You know, very often I ask people a question when solving some of their problems with relationships with different people: why do they think that something in their life should be this way and not otherwise? Why is another scenario of their life unacceptable to them? Why doesn’t another form of relationship with this or that person or people seem normal to them? And with the help of such questions, we often come to the conclusion that the expectations that a person - my client had and still has, those plans for his life that he built over a long time, those dreams that he had and has, are far from he needed them as much as he thought. You can completely refuse them and nothing bad will happen. This is a very simple path to happiness, but it is so difficult to follow. Just think how often we make complaints against different people because they didn’t help us fulfill our dreams, that they didn’t live up to our expectations, that they didn’t make us happy, as if it’s really all about them and not about us. Note that I say “we” because there is no need to point fingers at anyone here - we are all guilty of this to one degree or another. And this is a real problem for many people. They do not accept what they have, what life gives them, they want something else, which is unclear where it came from in their head.

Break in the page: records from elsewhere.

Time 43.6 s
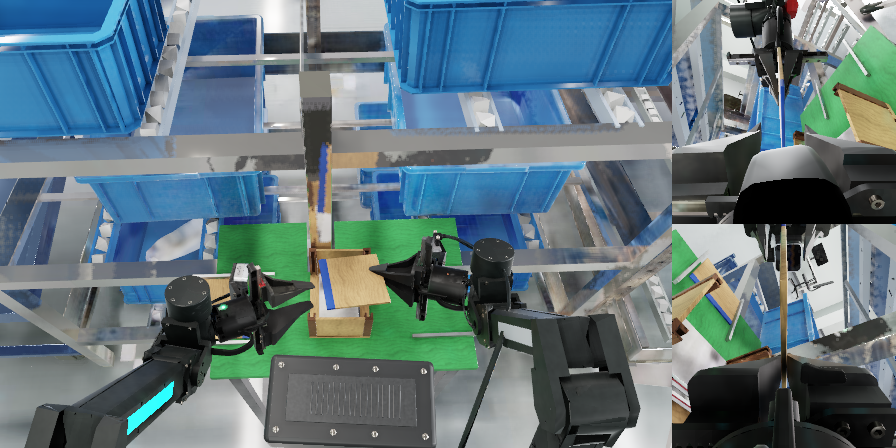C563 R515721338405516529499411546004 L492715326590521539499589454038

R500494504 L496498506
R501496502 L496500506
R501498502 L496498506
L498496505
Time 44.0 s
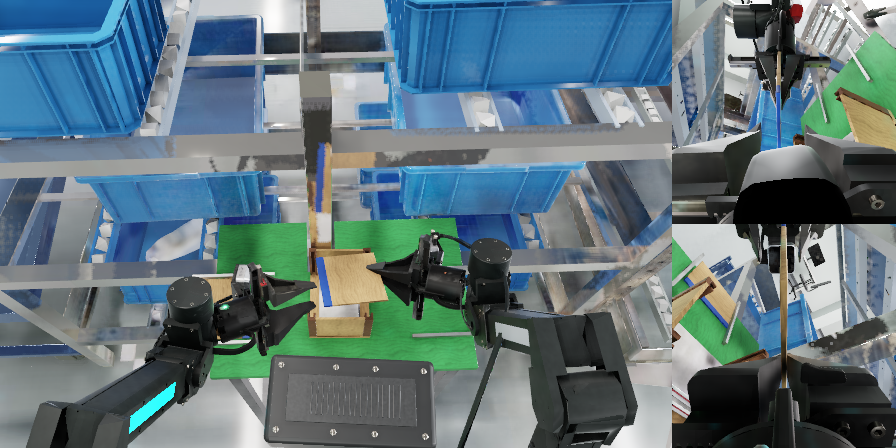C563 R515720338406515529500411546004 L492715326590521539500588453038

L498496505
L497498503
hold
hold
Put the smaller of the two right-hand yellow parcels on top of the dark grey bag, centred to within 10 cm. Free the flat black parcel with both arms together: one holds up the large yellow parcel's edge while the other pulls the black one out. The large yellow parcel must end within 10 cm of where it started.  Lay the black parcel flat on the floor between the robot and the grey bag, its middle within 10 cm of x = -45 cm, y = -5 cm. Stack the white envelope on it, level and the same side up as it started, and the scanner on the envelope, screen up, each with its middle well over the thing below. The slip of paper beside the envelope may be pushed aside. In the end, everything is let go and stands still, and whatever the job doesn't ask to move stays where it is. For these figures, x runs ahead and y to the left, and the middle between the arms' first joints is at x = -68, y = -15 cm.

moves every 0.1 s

And how often do people ruin their relationships with each other because of some of their outdated plans for life, which don’t make much sense. It often seems to them that everything is always better for others, that other lives are more interesting, brighter, happier, that they are the only ones who are so unhappy because they don’t have something or are missing something. All these harmful thoughts destroy a person from the inside and often harm his relationships with very valuable and even loving people. So the expectation of something, from relationships, from other people, from life, is often associated with a person’s dissatisfaction with his life. There is no need to run your thoughts far into the future and draw it in your own way. This activity can destroy your present. You can plan something in your life, there is nothing wrong with that, it is even useful. But don't expect these plans to come true. Life is a tricky thing, it always builds such combinations for each person that he is forced to rack his brains to understand why his affairs turn out this way and not otherwise. And if he doesn’t do this, then he’s simply disappointed in his life, believing that it didn’t work out for him.

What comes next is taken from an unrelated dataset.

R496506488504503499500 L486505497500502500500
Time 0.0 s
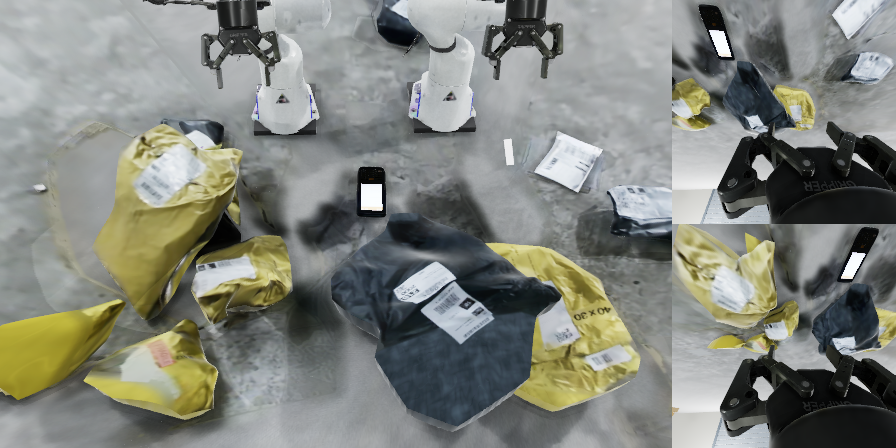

Friends, relationships between people are work. And it needs to be done. Such things cannot be left to chance. If you want normal relationships with people at all levels, you need to learn how to build them and then practice the acquired knowledge. You can understand how important this is to you by paying attention to the quality of the relationships you already have with different people. If they do not suit you, you need to address this issue, because it will not be resolved by itself. Well, if they do, I can only be happy for you and wish you to continue to build successful and useful relationships with people.

Any meeting in life is not accidental. Each one was given to you for a reason. Each leaves its mark on your destiny.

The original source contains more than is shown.